At 25°C and 730 mm pressure,380 ml of dry oxygen was collected.If the temperature is constant ,what volume will the oxygen occupy at 760 mm pressure ?

ANSWER- 365ml

p1v1=p2v2

730*380/760=v2
365ml

Do you want to know if your answer of 365 is correct? It is. Do you want to know how to work it?

P1V1 = P2V2

P1v1= p2v2 730×380=760× v2 277400=760v2 v2 =277400/760=365 ml

P1v1=p2v2

730*380 = 760*v2
V2=365ml

730*380/760=365

At hundred degree Celsius and 1 ATM pressure if the density of liquid water is 1 gram per cm cube and that of water vapour is 0.0006 gram per centimetre cube the volume occupied by the water molecule in 1 litre of steam at the temperature is

To solve this problem, we can use Boyle's Law, which states that the volume of a gas is inversely proportional to its pressure when the temperature is constant.

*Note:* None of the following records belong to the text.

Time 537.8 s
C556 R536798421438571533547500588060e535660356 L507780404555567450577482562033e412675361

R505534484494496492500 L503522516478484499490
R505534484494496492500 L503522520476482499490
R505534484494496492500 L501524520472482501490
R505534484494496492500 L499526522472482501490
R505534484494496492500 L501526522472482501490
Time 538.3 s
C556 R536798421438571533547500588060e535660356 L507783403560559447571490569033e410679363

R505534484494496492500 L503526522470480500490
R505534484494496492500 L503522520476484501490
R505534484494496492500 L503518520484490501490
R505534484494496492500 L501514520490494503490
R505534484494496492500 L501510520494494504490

We have the initial volume (380 ml) and pressure (730 mm) and need to find the final volume at a different pressure (760 mm).

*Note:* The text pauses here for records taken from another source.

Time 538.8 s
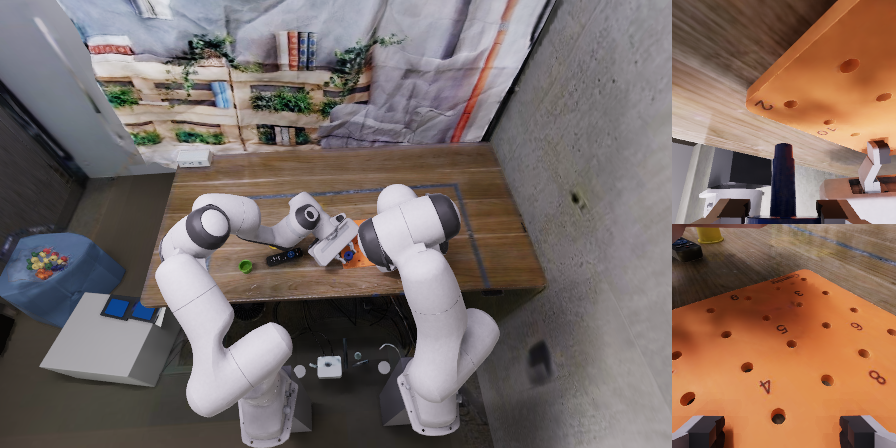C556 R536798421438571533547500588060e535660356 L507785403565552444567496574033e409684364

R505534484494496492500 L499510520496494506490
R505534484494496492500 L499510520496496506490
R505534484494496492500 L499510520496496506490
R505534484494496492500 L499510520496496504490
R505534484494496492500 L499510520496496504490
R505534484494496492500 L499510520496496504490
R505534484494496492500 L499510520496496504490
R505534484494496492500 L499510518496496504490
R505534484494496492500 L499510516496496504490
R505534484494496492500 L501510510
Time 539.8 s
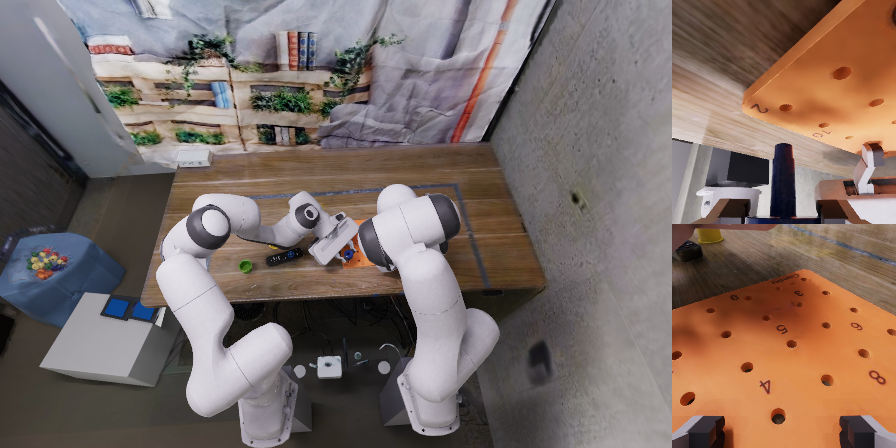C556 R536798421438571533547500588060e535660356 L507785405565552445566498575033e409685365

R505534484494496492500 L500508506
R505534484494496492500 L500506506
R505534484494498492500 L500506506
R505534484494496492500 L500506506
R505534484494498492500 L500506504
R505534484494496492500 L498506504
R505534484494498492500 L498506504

Boyle's Law can be stated as:

P1 * V1 = P2 * V2

Where P1 and V1 are the initial pressure and volume, and P2 and V2 are the final pressure and volume.

In this case, we know P1 = 730 mm, V1 = 380 ml, and P2 = 760 mm. We need to solve for V2.

Using the formula, we have:

730 mm * 380 ml = 760 mm * V2

Now we can solve for V2:

V2 = (730 mm * 380 ml) / 760 mm

V2 = 365 ml

Therefore, the volume of oxygen at 760 mm pressure would be 365 ml.